THE FORBIDDEN EXPERIMENT: The Story of the Wild Boy of Aveyron

By

Pub Date: March 21st, 1980
Publisher: Farrar, Straus & Giroux

Who was the wild boy of Aveyron: an abandoned imbecile or disturbed child? a regressed mute? a functional retardate? And why, after nine months of apparent progress, did his responsiveness to tutoring diminish abruptly: flaws in the program? the onset of puberty? Shattuck's interesting probe of the French boy's plight, from his January 1800 capture onward, is a thorough exploration of the available data, a clear-headed investigation which draws on contemporary records and recent versions of the case (Harlan Lane's The Wild Boy of Aveyron, 1976; Truffaut's film ""The Wild Child"") and adds new insights of its own. At the time of his capture--the first month of the century--""Victor"" attracted the attention of doctors and philosophers; sent to the newly respectable Institute for Deaf-Mutes, he was judged hopeless by Pinel and Sicard, more promising by a young doctor, Jean-Marc Itard. Funded by the government, Itard undertook his transformation, but despite some encouraging early signs, Victor remained a social isolate, unable to speak or respond in ""human"" ways. Shattuck seeks to discover why Victor's socialization stopped so far short of Itard's goals, and demonstrates how contemporary theories and the young doctor's sense of propriety may have sabotaged his efforts. (Shattuck also gives deserved credit to the housekeeper who stuck by the boy.) After five years, Itard dropped Victor and went on to major career success, later influencing the work of Seguin and Montessori as well as today's special education practices.
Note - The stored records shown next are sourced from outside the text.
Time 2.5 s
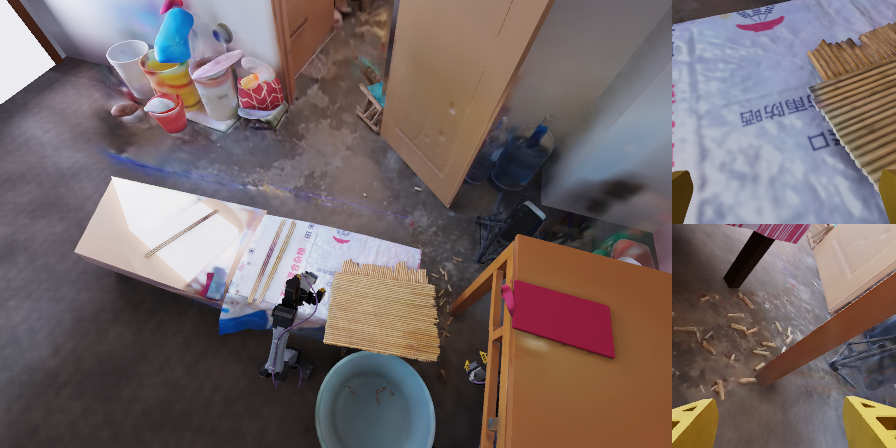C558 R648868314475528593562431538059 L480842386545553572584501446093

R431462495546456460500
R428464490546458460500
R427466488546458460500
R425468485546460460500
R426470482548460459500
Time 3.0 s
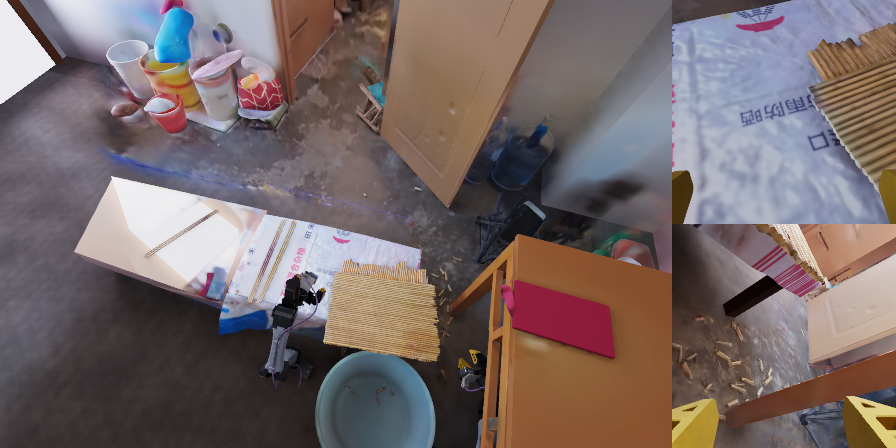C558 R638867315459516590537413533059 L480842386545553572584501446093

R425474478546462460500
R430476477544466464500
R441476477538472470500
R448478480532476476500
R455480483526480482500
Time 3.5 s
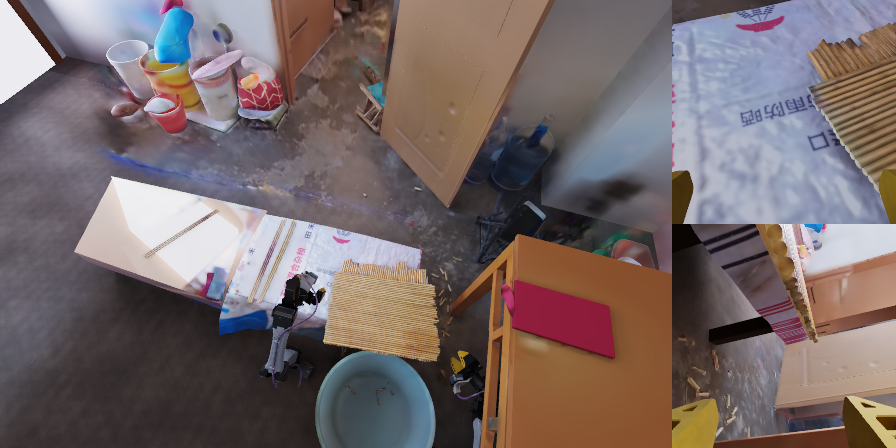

Victor died in 1828, his last years, like his earliest, unrecorded. Shattuck--who developed this book from a series of high school lectures and seminars on the Truffaut film--has carefully reconstructed the events, fleshed out the background scene, and corrected a few of Lane's facts, producing a shorter, more accessible book than Lane's without sacrificing plausibility or circumspection.